Use bulk updates for administrative/maintenance paths or carefully designed write paths, not as a shortcut around domain logic.

Safer Naming

int bulkExpireOverdueCases(Instant cutoff);

Include bulk in the method name to signal special semantics.


13. Transaction Boundaries: Repository vs Service

Typical recommendation:

  • service/application layer owns transaction boundary
  • repository performs persistence operations
  • repository methods may have read-only hints, but should not define business transaction orchestration

Example:

@Service
public class CaseApprovalService {

    private final CaseRepository caseRepository;

    @Transactional
    public void approve(UUID caseId, UUID reviewerId) {
        Case c = caseRepository.findForDecision(caseId)
            .orElseThrow(CaseNotFoundException::new);

        c.approve(reviewerId);
    }
}

Repository:

public interface CaseRepository extends JpaRepository<Case, UUID> {

    @Lock(LockModeType.OPTIMISTIC)
    @Query("select c from Case c where c.id = :id")
    Optional<Case> findForDecision(@Param("id") UUID id);
}

Why Service Owns Transaction

Because a use case may involve:

  • loading multiple aggregates
  • validating permissions
  • writing domain events
  • calling outbox writer
  • updating audit metadata
  • coordinating idempotency

A repository does not know the whole use case.

Repository-Level @Transactional

Spring Data repositories have transactional behavior by default for many methods. But relying on repository methods as the transaction boundary can fragment a use case.

Bad:

public void approve(UUID caseId) {
    Case c = repository.findById(caseId).orElseThrow(); // transaction A maybe
    c.approve();
    repository.save(c); // transaction B maybe
}

Better:

@Transactional
public void approve(UUID caseId) {
    Case c = repository.findById(caseId).orElseThrow();
    c.approve();
}

14. Read-Only Transactions

Use read-only transactions for query paths:

@Transactional(readOnly = true)
public Page<CaseQueueItem> loadQueue(UUID assigneeId, Pageable pageable) {
    return repository.findQueueItems(assigneeId, pageable);
}

Benefits may include:

  • communicates intent
  • avoids accidental writes by convention
  • may allow provider/framework optimizations
  • helps code review

But read-only is not a security boundary. Do not assume it makes writes impossible in every environment/provider combination.

Rule

readOnly = true is a semantic signal and possible optimization, not a replacement for good design.

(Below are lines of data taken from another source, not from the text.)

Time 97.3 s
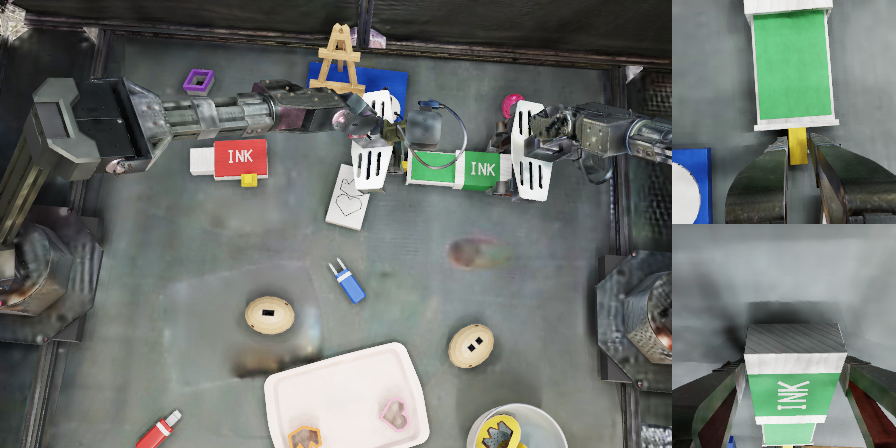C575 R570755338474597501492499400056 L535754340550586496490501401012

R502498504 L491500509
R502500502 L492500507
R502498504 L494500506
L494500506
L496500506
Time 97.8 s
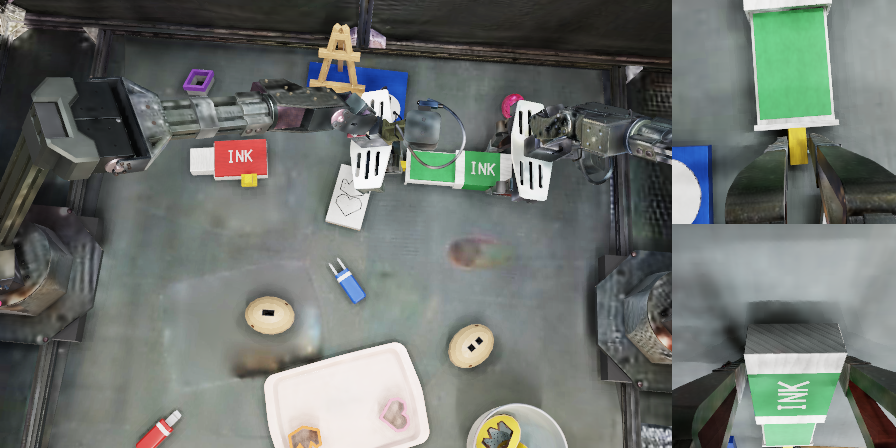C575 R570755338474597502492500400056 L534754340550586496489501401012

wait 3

15. Specifications in Repository Layer

From Part 015, Specification is useful for dynamic filtering.

public interface CaseRepository
    extends JpaRepository<Case, UUID>, JpaSpecificationExecutor<Case> {
}

Specification example:

public final class CaseSpecifications {

    public static Specification<Case> tenant(UUID tenantId) {
        return (root, query, cb) -> cb.equal(root.get("tenantId"), tenantId);
    }

    public static Specification<Case> statusIn(Collection<CaseStatus> statuses) {
        return (root, query, cb) -> root.get("status").in(statuses);
    }

    public static Specification<Case> slaBefore(Instant cutoff) {
        return (root, query, cb) -> cb.lessThan(root.get("slaDeadline"), cutoff);
    }
}

Usage:

Specification<Case> spec = Specification
    .where(CaseSpecifications.tenant(tenantId))
    .and(CaseSpecifications.statusIn(statuses))
    .and(CaseSpecifications.slaBefore(cutoff));

Page<Case> result = repository.findAll(spec, pageable);

Risks:

  • returning entities for dynamic search can trigger N+1
  • count query may become expensive
  • fetch joins inside specifications can break pagination/count
  • predicate composition can hide query complexity

Recommendation

Use Specification for moderate dynamic filters. For complex read models, implement custom repository with explicit query/projection.


16. Query By Example

Query By Example can be useful for simple exploratory matching.

Case probe = new Case();
probe.setStatus(CaseStatus.OPEN);

ExampleMatcher matcher = ExampleMatcher.matching()
    .withIgnoreNullValues();

List<Case> cases = repository.findAll(Example.of(probe, matcher));

Use it for:

  • admin screens with simple equality filters
  • prototypes
  • simple user directory matching

Avoid it for:

  • complex joins
  • range queries
  • advanced boolean logic
  • production-critical query plans
  • performance-sensitive screens

Query By Example is not a replacement for deliberate query design.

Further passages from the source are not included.